See there we disagree I have volunteered for unions and have a pretty good knowledge of their inner workings, I do that because I had my house an my family and my quality of life etc. saved by a union after I suffered a workplace accident the medical bills for which I would never have been able to pay without the legal aid etc. I received from my union, most people working for and in unions generally for relatively low pay are people who believe in the cause of making a better "world" for hard working Americans and god bless them for it.
More to the point it's an empty argument entirely, it's like saying a company does not care about the consumer only their own profit, that may be true but because the company wants customers (or union laborers) it has to provide a good service that people want, the statistics bear out that unions do exactly that as to this day union workers are much better compensated than non union workers.
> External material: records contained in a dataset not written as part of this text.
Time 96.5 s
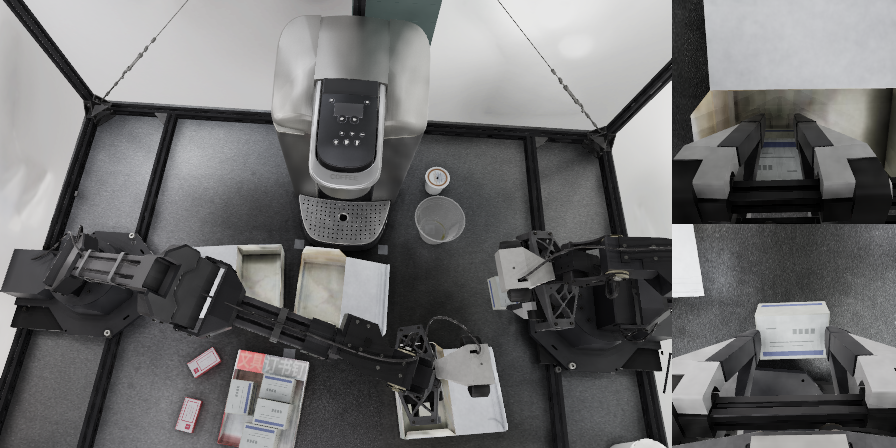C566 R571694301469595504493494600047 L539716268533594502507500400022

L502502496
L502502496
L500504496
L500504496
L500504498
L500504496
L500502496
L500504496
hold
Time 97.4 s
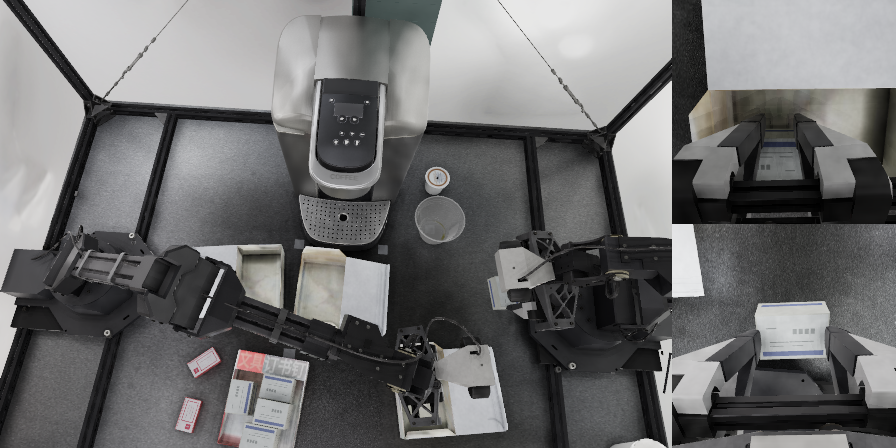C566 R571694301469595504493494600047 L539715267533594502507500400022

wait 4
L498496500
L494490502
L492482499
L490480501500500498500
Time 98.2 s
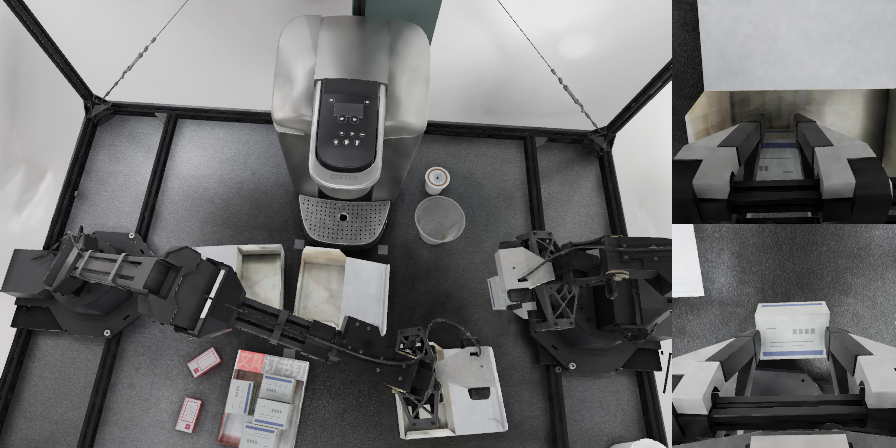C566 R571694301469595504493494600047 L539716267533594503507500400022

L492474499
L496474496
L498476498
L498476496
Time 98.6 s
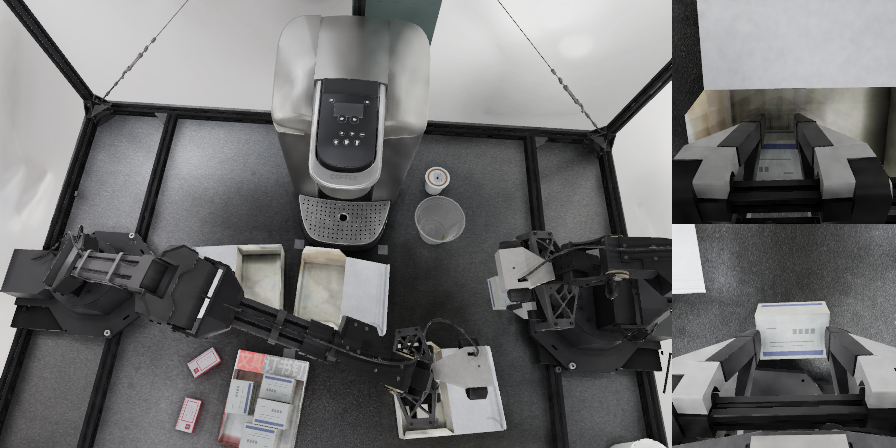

As for collateral damage, as I said those are tough decisions but making tough decisions is good, avoiding making tough decisions isn't good it's cowardice.
We've already seen what having no unions produces. It's not like we don't know. It's not like this is a theoretical exercise. It's not theory, it's history. Specifically the history of the working class in the late 19th and early 20th centuries (when governments were actively anti-union... how's that for government intervention in the marketplace?), and in the late 20th and early 21st centuries.
The purpose of unionism is to level the playing field between employers and workers. In the process, some unions have gotten so big and powerful, now they are even more powerful than individual businesses. So what is needed is a balance.
The product they offer is simply out of touch with common society. Once relevance is lost profits subside.